FORCED
BUSING—AN UNFAIR COMMUTER TRANSPORTATION PRACTICE
Feel
“transportation discrimination”? Well be a commuter in or out of
Burlington, VT exercising “commuter choice” by abandoning the car
and what do you get?--second-class transportation in the form of a
stuffy, jammed and sometimes standing room only bus (and room for
only two bicycles). Welcome to the transportation quality of service
typically found in less developed nations!
The
first paragraph clearly paints a totally unfair picture of the
Chittenden County Transportation's (CCTA) spectacularly successful
commuter buses, the “Link” services introduced in the last few
years--east to Montpelier, north to St. Albans and south to
Middlebury. CCTA ranks as one of the best is not the best public
transportation services in the nation in a small Metro. But the
first paragraph description also indisputably tells us that the
regional commuter routes by bus only, the Link services shouldered by
CCTA, primarily reflect a State responsibility, a failed
responsibility to date marked by clear lack of foresight and policy
direction. The commuter environment shows, again, the citizens and
their demand for modern transportation finds public leadership either
asleep or scrambling to catch up (or both!). As the saying goes,
the Vermont Agency of Transportation (VAOT), the Legislative
Transportation Committees and northwest Vermont regional planning
agencies “just don't get it.”
Every
month Burlington bound and Burlington outbound commuter numbers
increase with 310 commuters regularly served by Link buses, roughly
20% of the potential commuter market. The three older Link services
growth since last July average 26%, not including a fourth Link
service between Burlington and Milton begun within the past year.
Regional
planners and the VAOT focus goes to all kinds of new “park and
ride” investments while ignoring in the first place of providing a
quality set of services built around self-propelled, high passenger
capacity, rail-diesel passenger equipment. Moreover current Link
services leave the State's largest private employer, IBM with its
unique railside access, unserved and a skeletal service to downtown
Waterbury (from Burlington only) with its major State complex.
Note
that free commuter park-and-ride lots and employee parking continue a
major subsidy to workers, a subsidy generally discontinued in mature
public transportation services, including commuter rail. In the
meantime all one needs to know about federal priorities comes from
the fact that every type of commuting to work qualifies the commuter
for one individual income tax credit or benefit of another except
one—walking.
Note
that a review of the three Burlington corridors—east, north and
south—market potential for commuter rail amounts to about 5,000.
Certainly an initial potential use of commuter rail based on Link
performance might well reach 30% or 1,500 commuters. The Link
services as well as shuttle connections from rail stations would
continue as a supplement and feeder for what really becomes an
overall integrated rail/bus system. Bicycle and walking modes
facilities supporting the integrated network must be a given.
Then
there is the larger question of inter-city services enabled by
current Link type services today, for examples, connecting Burlington
to St. Johnsbury via Montpelier and Burlingon to Rutland via
Middelbury. While inter-city and commuter rail services get separate
treatments in terms of federal funding, in a small state like Vermont
they naturally overlap. The recent Vermont intercity routes built
off commuter Link and Link-type services (plus Amtrak) perfectly
illustrate how both services connect an re-enforce each other.
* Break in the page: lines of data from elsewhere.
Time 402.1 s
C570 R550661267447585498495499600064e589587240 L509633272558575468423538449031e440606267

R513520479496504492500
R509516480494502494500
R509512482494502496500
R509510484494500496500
Extensions of commuter rail to eventually provide intercity links to
every major community along with services designed to strengthen the
tourist industry also naturally grow out of upgrading tracks and
building of commuter rail services. The choices for rail clearly
find expression in three major studies dating from 1989—the only
thing remaining comes in dusting off the studies and build off the
pioneering commuter services CCTA and other public transit agencies
have built which show a new reality as more and more Vermonters want
out of the unsustainable and uneconomic auto-centric lifestyle.
Time
now to catch the growing wave of commuters wanting a quality
alternative to car commuting which awaits Legislative, regions, and
VAOT leadership. All aboard!
We agree that it is time to move forward on commuter rail in Northern Vermont!
ReplyDelete-- Or at least that this time should be soon (the state is focused on returning service to Montreal and up the Western Corridor and I'd rather have more completed projects and less goals than the other way around).
In my opinion, attacking the bus service is not strategic. It's clearly a success, even if not as much as rail might be. I think winning coalitions work better when they can be broad and not divisive. I think the CCTA will have to be on board for rail service to happen and thrive. I've seen efforts falter when they try to pit one service against another.
For some people the bus will work better than rail service and I'd have no problem if they existed side by side. It can serve UVM, Fletcher-Allen, National Life and downtown Burlington better than the train. I thin there are enough different markets like UVM, etc that some people will take the bus who would otherwise have driven rather than ride the train.